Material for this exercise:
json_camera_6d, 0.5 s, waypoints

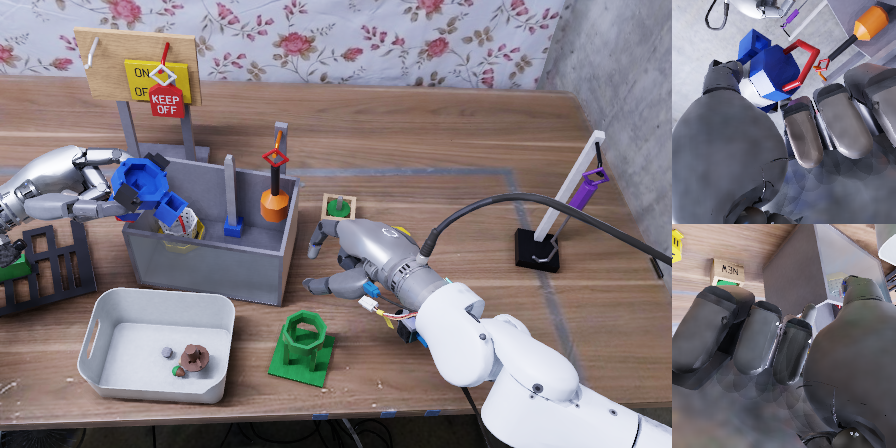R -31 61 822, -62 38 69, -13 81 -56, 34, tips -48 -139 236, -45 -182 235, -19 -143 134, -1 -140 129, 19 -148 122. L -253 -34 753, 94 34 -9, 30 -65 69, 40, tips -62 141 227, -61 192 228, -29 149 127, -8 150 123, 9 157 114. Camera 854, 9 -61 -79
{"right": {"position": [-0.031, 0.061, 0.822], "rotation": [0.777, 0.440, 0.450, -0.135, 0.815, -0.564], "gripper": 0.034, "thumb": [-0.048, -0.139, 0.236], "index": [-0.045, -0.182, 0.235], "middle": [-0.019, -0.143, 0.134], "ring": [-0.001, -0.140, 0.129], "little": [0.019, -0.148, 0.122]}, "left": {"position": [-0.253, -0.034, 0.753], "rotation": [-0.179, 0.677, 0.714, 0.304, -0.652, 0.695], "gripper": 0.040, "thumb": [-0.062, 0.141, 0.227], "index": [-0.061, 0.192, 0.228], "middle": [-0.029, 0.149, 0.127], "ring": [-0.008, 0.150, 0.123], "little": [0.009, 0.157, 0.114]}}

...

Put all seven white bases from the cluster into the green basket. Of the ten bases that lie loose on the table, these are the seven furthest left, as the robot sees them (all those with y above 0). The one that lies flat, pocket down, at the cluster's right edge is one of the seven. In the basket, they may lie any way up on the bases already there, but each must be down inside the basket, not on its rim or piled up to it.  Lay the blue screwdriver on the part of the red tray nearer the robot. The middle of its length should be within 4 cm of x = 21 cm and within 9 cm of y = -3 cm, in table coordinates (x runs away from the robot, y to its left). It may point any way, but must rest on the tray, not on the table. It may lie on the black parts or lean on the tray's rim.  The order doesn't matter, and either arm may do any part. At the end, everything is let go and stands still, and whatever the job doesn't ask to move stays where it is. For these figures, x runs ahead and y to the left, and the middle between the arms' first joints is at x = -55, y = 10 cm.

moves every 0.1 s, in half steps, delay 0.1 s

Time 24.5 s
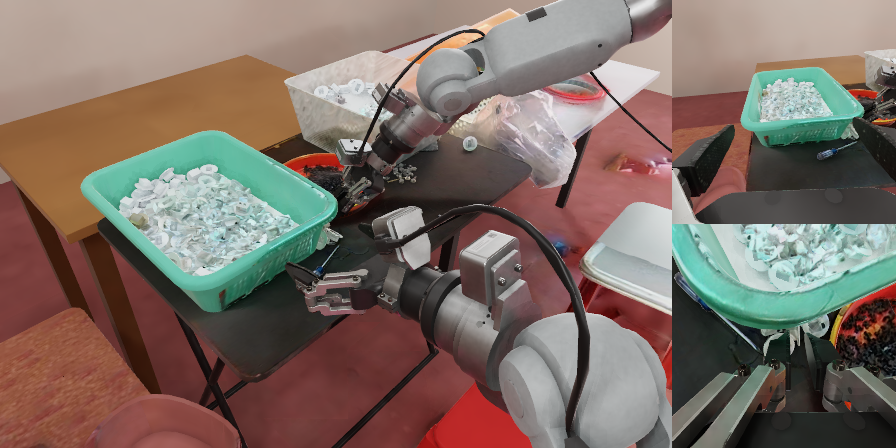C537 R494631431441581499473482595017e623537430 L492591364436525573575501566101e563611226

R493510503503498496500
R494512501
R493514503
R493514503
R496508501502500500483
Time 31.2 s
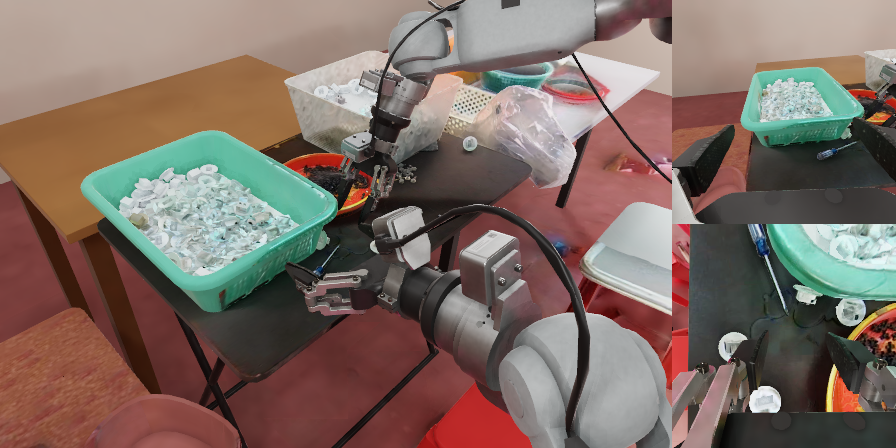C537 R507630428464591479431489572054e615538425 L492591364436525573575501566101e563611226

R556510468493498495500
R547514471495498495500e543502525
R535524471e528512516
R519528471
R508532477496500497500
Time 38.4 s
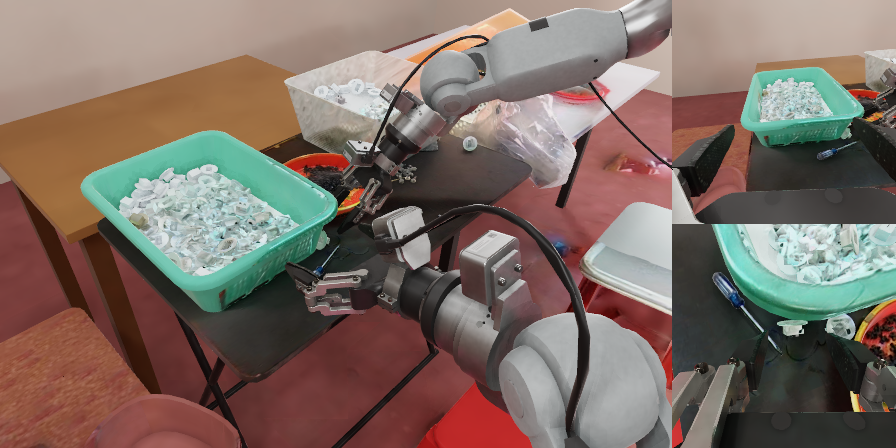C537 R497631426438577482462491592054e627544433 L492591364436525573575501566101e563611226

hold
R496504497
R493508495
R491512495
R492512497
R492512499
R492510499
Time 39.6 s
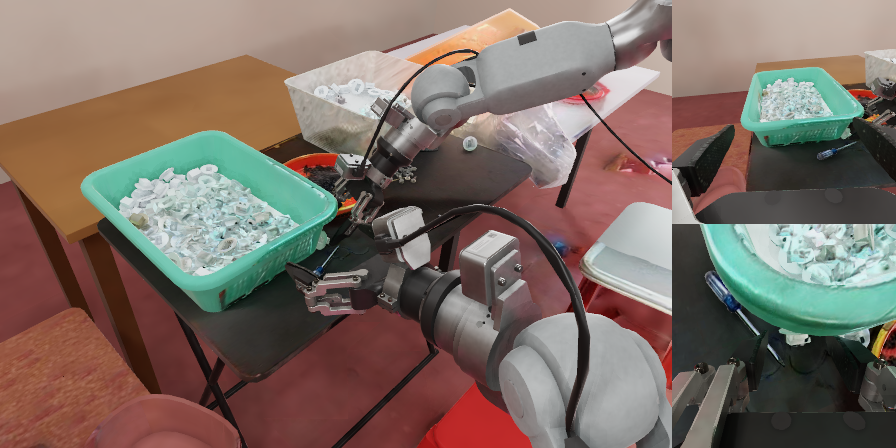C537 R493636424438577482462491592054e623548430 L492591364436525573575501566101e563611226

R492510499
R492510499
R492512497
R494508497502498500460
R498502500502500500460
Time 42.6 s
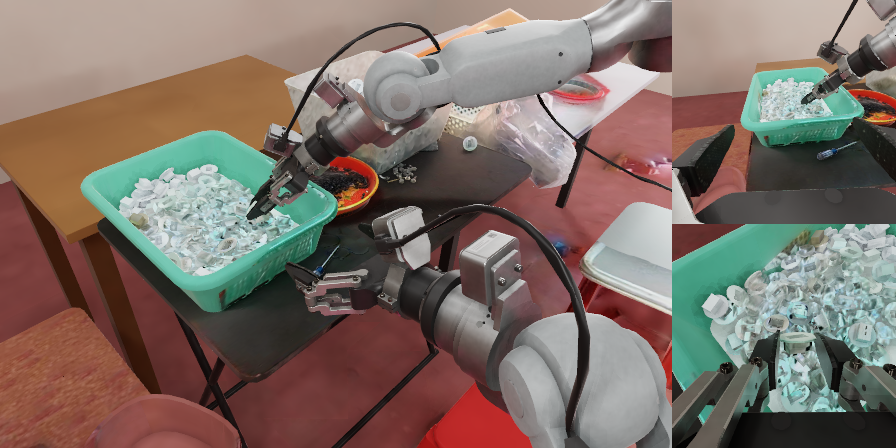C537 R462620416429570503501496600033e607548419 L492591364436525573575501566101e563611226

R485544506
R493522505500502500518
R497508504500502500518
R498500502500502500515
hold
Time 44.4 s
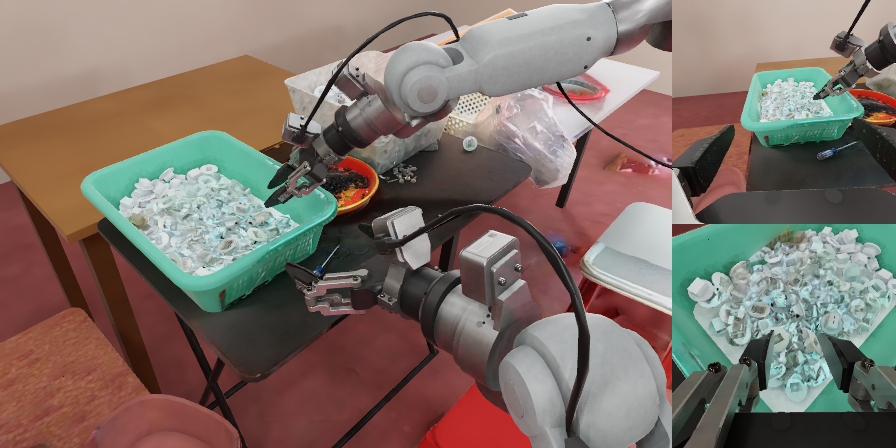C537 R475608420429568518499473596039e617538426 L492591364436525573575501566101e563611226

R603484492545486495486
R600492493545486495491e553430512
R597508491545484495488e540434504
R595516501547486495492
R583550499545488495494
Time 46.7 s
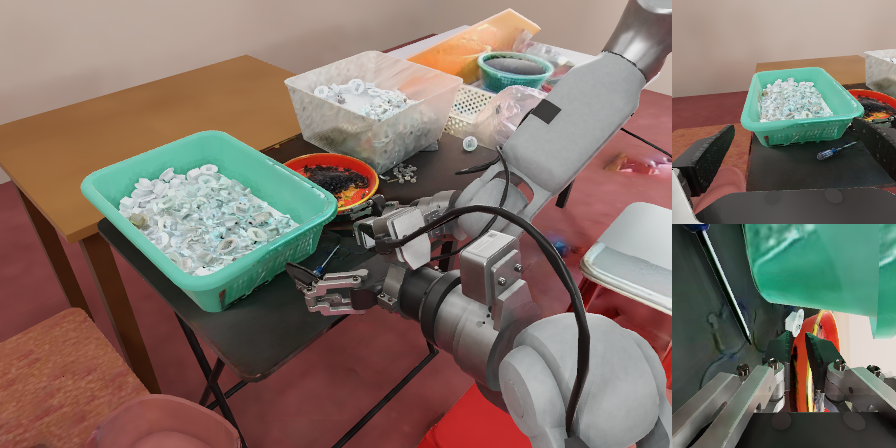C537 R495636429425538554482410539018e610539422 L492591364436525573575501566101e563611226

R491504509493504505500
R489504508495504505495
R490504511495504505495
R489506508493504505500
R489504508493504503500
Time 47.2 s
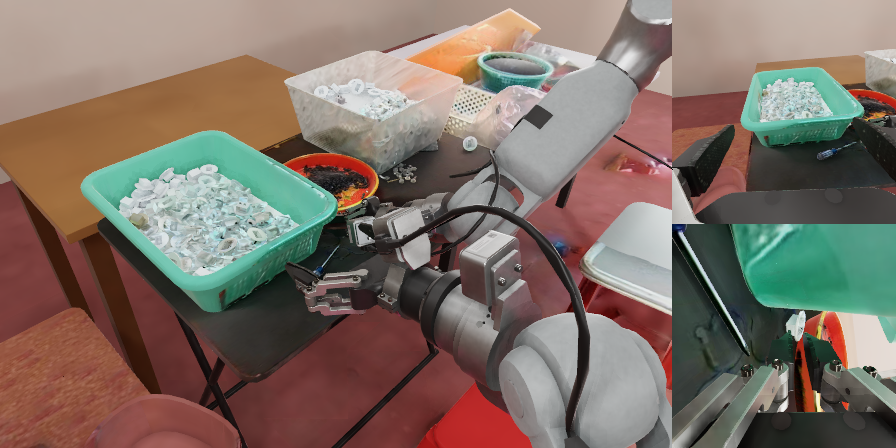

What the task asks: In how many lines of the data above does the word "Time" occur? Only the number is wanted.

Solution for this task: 8